Her yönetmenin bir yakışıklı oyuncusunun olduğu Yeşilçam Jönler Çağı'nda dünya çapında bir film...
Gariptir ki bana göre Türk Sineması'nın açık ara en duygusal filmi olmasına rağmen Tarık Akan'ın demesiyle film gişede büyük bir hüsran yaşamıştır... Yani film, döneminde Türkiye çapında bir film olamamıştır. Yönetmen Ertem Eğilmez, Tarık Akan'a "bu film tutmaz" demiş ve haklı çıkmıştır ancak biz de zaman filme hakettiği değeri vermiş desek pek de yanılmayız.
Halit Akçatepe, Tarık Akan, Kahraman Kıral ve dönemin "Eğilmez" oyuncularının döktürdüğü bir filmdir ki çocuk oyuncu Kahraman Kıral benzer bir performansı da Hülya Koçyiğit'in devleştiği "Gelin" filminde sergilemiştir. Kıral'ın küçük yaşta öldüğüne dair bir mit oluşsa da (tahtaya vurun) mobilyacılık yaparak hayatını idame ettirmektedir.
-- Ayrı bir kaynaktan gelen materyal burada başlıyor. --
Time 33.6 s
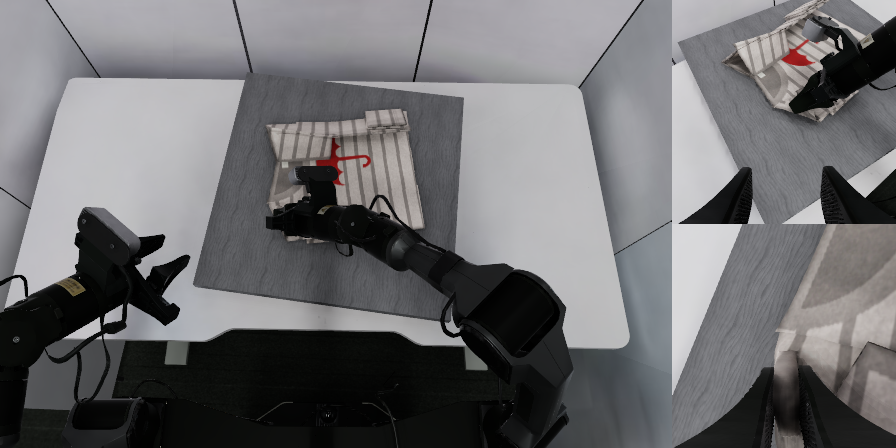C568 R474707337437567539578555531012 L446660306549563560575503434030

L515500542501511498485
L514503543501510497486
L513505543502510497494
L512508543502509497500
Demeden edemeyeceğim Gelin filminde kurbanlık koçun üzerindeyken elindeki yemleri koça yedirdiği sahne benim unutulmazlarımdandır.
Cahit Berkay'la birlikte bir dönemin film müziklerine damgasını vuran Cahit Oben'in tınıları da bam teliniz kopmuşçasına bir hisse neden olur, ağlarsınız...
Hazır cevaplıkta mı yoksa senaristlikte mi daha iyi olduğunu bilemediğim Sadık Şendil de külliyatının en sağlam eserini yazmıştır... Doğumumdan 3 gün sonra ölmüş olması da beni üzmüştür ki çok ağladım o günler çok :P
Bu film fena halde geç kalmışlığı hatırlatıyor bana. Hani olur ya elinizden geleni yapmışsınız yine de olmamıştır, işte o zamanlar o son sahneyi hatırlarım.